AFAM 480 | Advanced Seminar in Black Racial Contracts
Advanced seminars are intended for African American Studies majors and minors with junior or senior standing and are designed to facilitate in-depth examination of a specific topic on a focused experience of Black people in the Americas and/or in diasporas beyond. Course topics and emphases for advanced seminars are determined by the instructor.
AFAM 402 | Research Seminar in African American Studies
In this course students employ the range of methods and understandings gained through AFAM 101 and further studies in the major to complete an independent research project/paper.
AFAM 401 | Narratives of Race
This course takes as its central object the idea of race. Race is understood as a social construct that designates relations of structural difference and disparity. How race is treated is a crucial issue in this course. It is in this question of 'the how' that the term narrative becomes salient. The term narrative intentionally focuses attention on the material practices through which we have come to define race as a social construct.
AFAM 400 | The 1619 Project
The 1619 Project is a signal development in the social, political, and intellectual life of the United States. This New York Times Magazine special project, a brainchild of The New York Times staff writer Nikole Hannah-Jones has sparked widespread conversations, reconsiderations, and controversies concerning the national narrative about the founding and development of the United States of America. This course addresses The 1619 Project, its subjects, and impact and as such is a study of racial inequalities, racism, and antiracism.
AFAM 399 | Public Scholarship
This is the African American Studies Program course in public scholarship. It provides students the opportunity to connect their coursework with the Race and Pedagogy Institute. One of the tenets of African American studies is the production of scholarship and public programs that effects change and impacts lives especially for communities historically underserved by official state and national institutions (i.e., public scholarship; some prefer the term civic engagement). The Race and Pedagogy Institute articulates these tenets in its various initiatives.
AFAM 398 | Methods in African American Studies
This course is the primary methods course for the major. The course provides students with a thorough grounding in the interdisciplinary literatures and research approaches within African American Studies. In this course students are taught to understand and investigate historical and contemporary phenomena through thoughtful reflection on their positionality and community experiences.
AFAM 380 | Special Topics in Race & Ethnicity
Special Topics in Race & Ethnicity provide students with content related to racial and ethnic groups not primarily covered in African American Studies (AFAM) courses, while using the foundations of the discipline to interrogate the experiences, knowledge, impact, and engagement of different peoples with the plight and knowledge of Black people. The course topic is determined by the instructor. Courses under this theme provide an in-depth examination of particular racial or ethnic groups alongside unique transdisciplinary theoretical approaches to interrogating their experiences.
AFAM 375 | The Harlem Renaissance
This course examines the renaissance of African American literature, music, and visual art that, for the most part, emerges from Harlem, a cultural hub in the 1920s and 1930s. The course also approaches the literature, music, and visual art, as well as the social changes in Harlem, from different disciplinary perspectives, including literary criticism, cultural history, music criticism, art criticism, and aesthetic theory. Students explore social and aesthetic debates that arose during the Harlem Renaissance and connect these to parallel debates today.

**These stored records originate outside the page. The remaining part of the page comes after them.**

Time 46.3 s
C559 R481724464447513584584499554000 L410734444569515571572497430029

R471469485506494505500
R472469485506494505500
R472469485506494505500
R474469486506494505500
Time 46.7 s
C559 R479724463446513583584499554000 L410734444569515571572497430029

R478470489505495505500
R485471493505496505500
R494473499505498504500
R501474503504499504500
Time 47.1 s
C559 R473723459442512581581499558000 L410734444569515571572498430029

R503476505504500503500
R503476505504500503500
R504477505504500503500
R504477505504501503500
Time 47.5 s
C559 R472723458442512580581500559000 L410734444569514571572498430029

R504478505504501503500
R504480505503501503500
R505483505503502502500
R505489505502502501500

AFAM 370 | Communication and Diversity
The purpose of this course is to enhance students' understanding of diversity issues as they relate to the study of communication. The course looks at how the media, its images and discourses, shape one's understanding of experiences, shape the experiences of women, and the experiences of people of color. The course also explores the ways in which elements of the media socially reproduce prejudice and foster resistance to prejudice. As a result of engagement in the course, students gain the ability to critically analyze and evaluate media products.